There was also a session with 2-minute ‘blitztalks’ by participants interested in briefly describing their ongoing research, which was followed by an interactive poster session.

It was the first time that an ISAO had mini-projects, which turned out to have had better outcomes than I expected, considering the limited time available for it. Each group had to pick a term and investigate what it meant in the various disciplines (task description); e.g.: what does ‘concept’ or ‘category’ mean in psychology, ontology, data science, and linguistics, and ‘function’ in manufacturing, society, medicine, and anatomy? The presentations at the end of the week by each group were interesting and most of the material presented there easily could be added to the IAOA Education wiki’s term list (an activity in progress).

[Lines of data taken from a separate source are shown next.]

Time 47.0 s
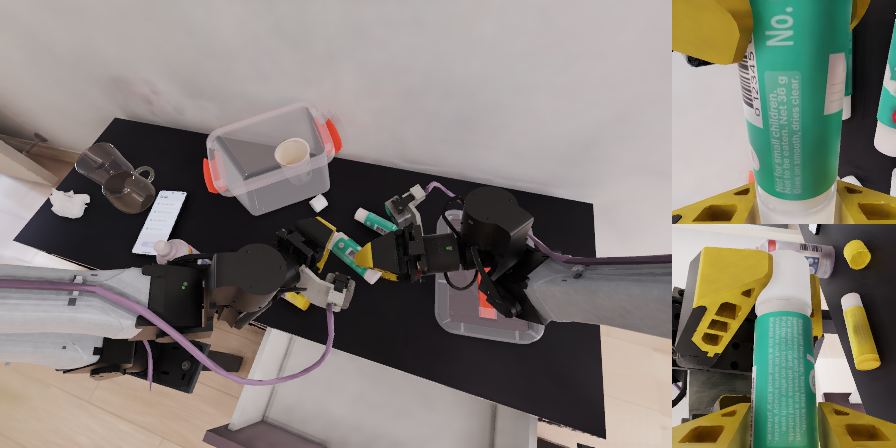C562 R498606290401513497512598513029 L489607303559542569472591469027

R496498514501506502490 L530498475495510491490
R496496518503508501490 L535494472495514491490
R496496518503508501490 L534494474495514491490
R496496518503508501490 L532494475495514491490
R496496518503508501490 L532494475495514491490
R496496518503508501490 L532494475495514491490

What was not a first-time activity, was the Ontology Pub Quiz, which is a bit of a merger of scientific programme and social activity. We created a new version based on questions from several ISAO’18 lecturers and a few relevant questions created earlier (questions and answers; we did only questions 1-3,6-7). We tried a new format compared to the ISAO’16 quiz and JOWO’17 quiz: each team had 5 minutes to answer a set of 5 questions, and another team marked the answers. This set-up was not as hectic as the other format, and resulted in more within-team interaction cf. among all participants interaction. As in prior editions, some questions and answers were debatable (and there’s still the plan to make note of that and fix it—or you could write an article about it, perhaps :)). The students of the winning team received 2 years free IAOA membership (and chocolate for all team members) and the students of the other two teams received one year free IAOA membership.

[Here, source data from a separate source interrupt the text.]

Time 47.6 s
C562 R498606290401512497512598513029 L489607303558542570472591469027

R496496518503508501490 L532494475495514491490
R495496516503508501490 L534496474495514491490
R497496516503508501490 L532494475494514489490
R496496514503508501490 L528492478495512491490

Impression of part of the poster session area, moving into the welcome reception

As with the three previous ISAO editions, there was also a social programme, which aimed to facilitate getting to know one another, networking, and have time for scientific conversations. On the first day, the poster session eased into a welcome reception (after a brief wine lapse in the coffee break before the blitztalks). The second day had an activity to stretch the legs after the lectures and before the mini-project work, which was a Bachata dance lesson by Angus Prince from Evolution Dance. Not everyone was eager at the start, but it turned out an enjoyable and entertaining hour. Wednesday was supposed to be a hike up the iconic Table Mountain, but of all the dry days we’ve had here in Cape Town, on that day it was cloudy and rainy, so an alternative plan of indoor chocolate tasting in the Biscuit Mill was devised and executed. Thursday evening was an evening off (from scheduled activities, at least), and Friday early evening we had the pub quiz in the UCT club (the campus pub). Although there was no official planning for Saturday afternoon after the morning lectures, there was again an attempt at Table Mountain, concluding the week.

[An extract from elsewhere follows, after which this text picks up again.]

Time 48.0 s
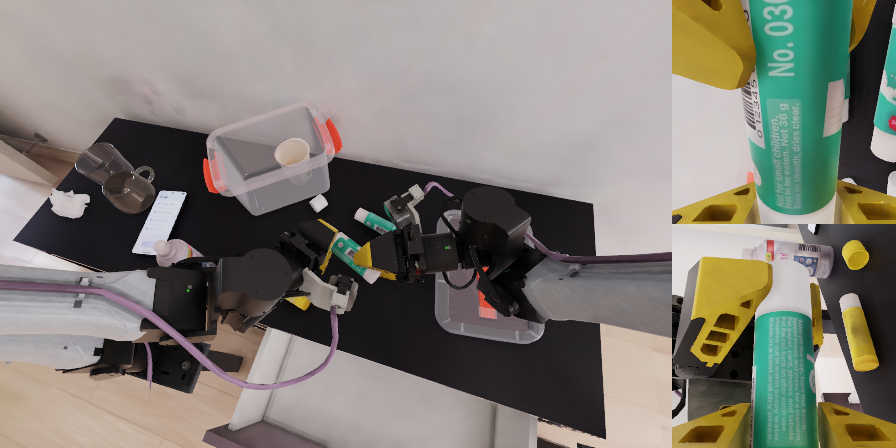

The participants came from all over the world, including relatively many from Southern Africa with participants coming also from Botswana and Mauritius, besides several universities in South Africa (UCT, SUN, CUT). I hope everyone has learned something from the programme that is or will be of use, enjoyed the social programme, and made some useful new contacts and/or solidified existing ones. I look forward to seeing you all at the next ISAO or, better, FOIS, in 2020 in Bolzano, Italy.

Finally, as a non-trip-report comment from my local chairing viewpoint: special thanks go to the volunteers Zubeida Khan for the ISAO website, Zola Mahlaza and Michael Harrison for on-site assistance, and Sam Chetty for the IT admin.